I can't seem to find an explicit or analytical solution to a boundary value problem and thought I might ask those more knowledgeable on the subject than me. If t is an independent variable and m(t) and n(t) are two dependent variables with the following 8 constraints:

a) m' =0 @T=0 and t=pi/2 b) n' =0 @T=0 and t=pi/2
c) m' ' =0 @T=0 and t=pi/2 d) n' ' =0 @T=0 and t=pi/2

I need to solve the following differential equation:

(((1+1/4)+((pi/2-t)+m)/pi)∙(1+m^' )+((3-1/4)-((pi/2-t)-n)/pi)∙(1-n^' )) + (((1+1/4)+(t+m)/pi)∙(1+m^' )+((3-1/4)-(t-n)/pi)∙(1-n^' )) = 1

for m(t) and n(t), you can assume a profile for one of them as long as it is satisfies the conditions listed above.
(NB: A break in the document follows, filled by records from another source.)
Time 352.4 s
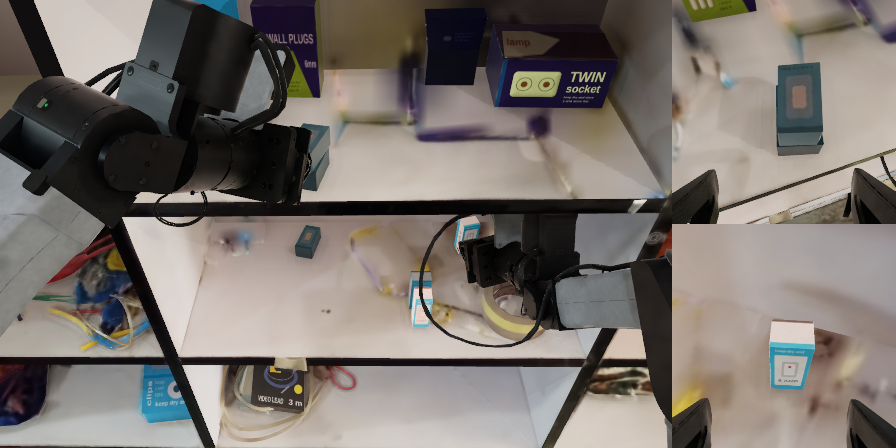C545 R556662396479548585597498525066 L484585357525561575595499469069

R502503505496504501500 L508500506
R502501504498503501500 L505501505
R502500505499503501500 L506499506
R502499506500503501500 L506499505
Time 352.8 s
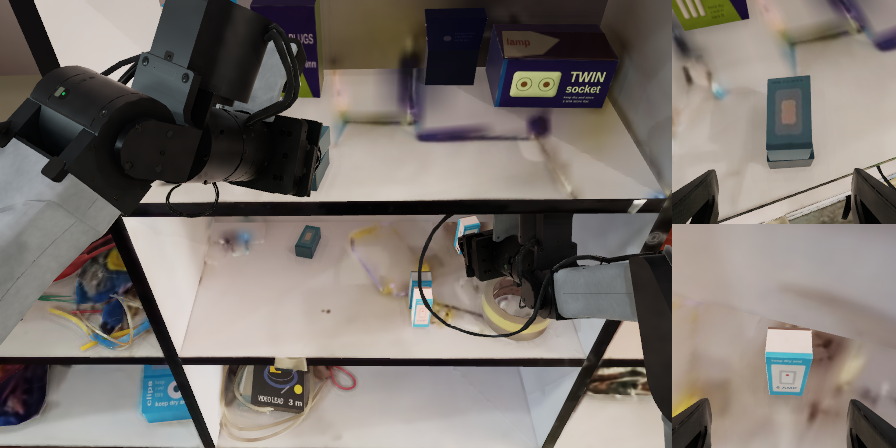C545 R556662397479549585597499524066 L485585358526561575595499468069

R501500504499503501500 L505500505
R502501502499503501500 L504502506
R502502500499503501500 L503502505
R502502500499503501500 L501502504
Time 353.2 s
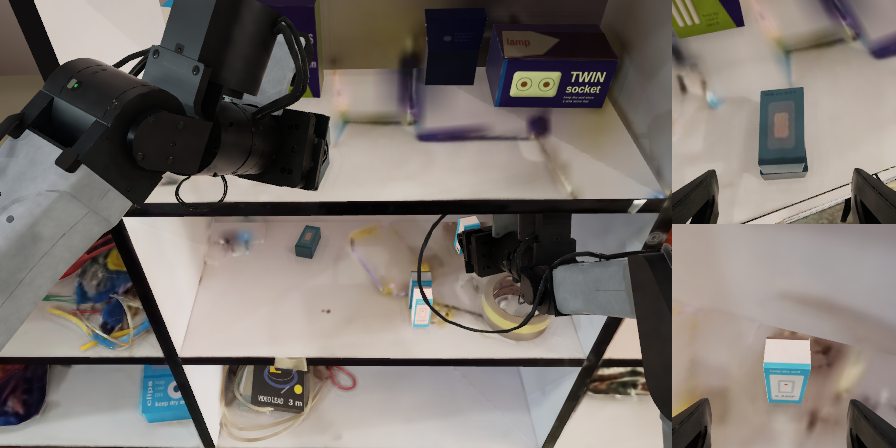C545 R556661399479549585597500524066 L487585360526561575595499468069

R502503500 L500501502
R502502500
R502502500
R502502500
Thus far I've had no luck finding a profile for both that can satisfy those boundary conditions.

 

[TheJfactors]

Here's a slightly easier to read version, I didn't see the formatting errors when I copied it over from equation editor:
$(((1+\frac{1}{4})+\frac{(\frac{pi}{2}-t)+m}{pi})∙(1+m' )+((3-\frac{1}{4})-\frac{(\frac{pi}{2}-t)-n}{pi})∙(1-n' )) + (((1+\frac{1}{4})+\frac{t+m}{pi})∙(1+m' )+((3-\frac{1}{4})-\frac{t-n}{pi})∙(1-n' )) = 1$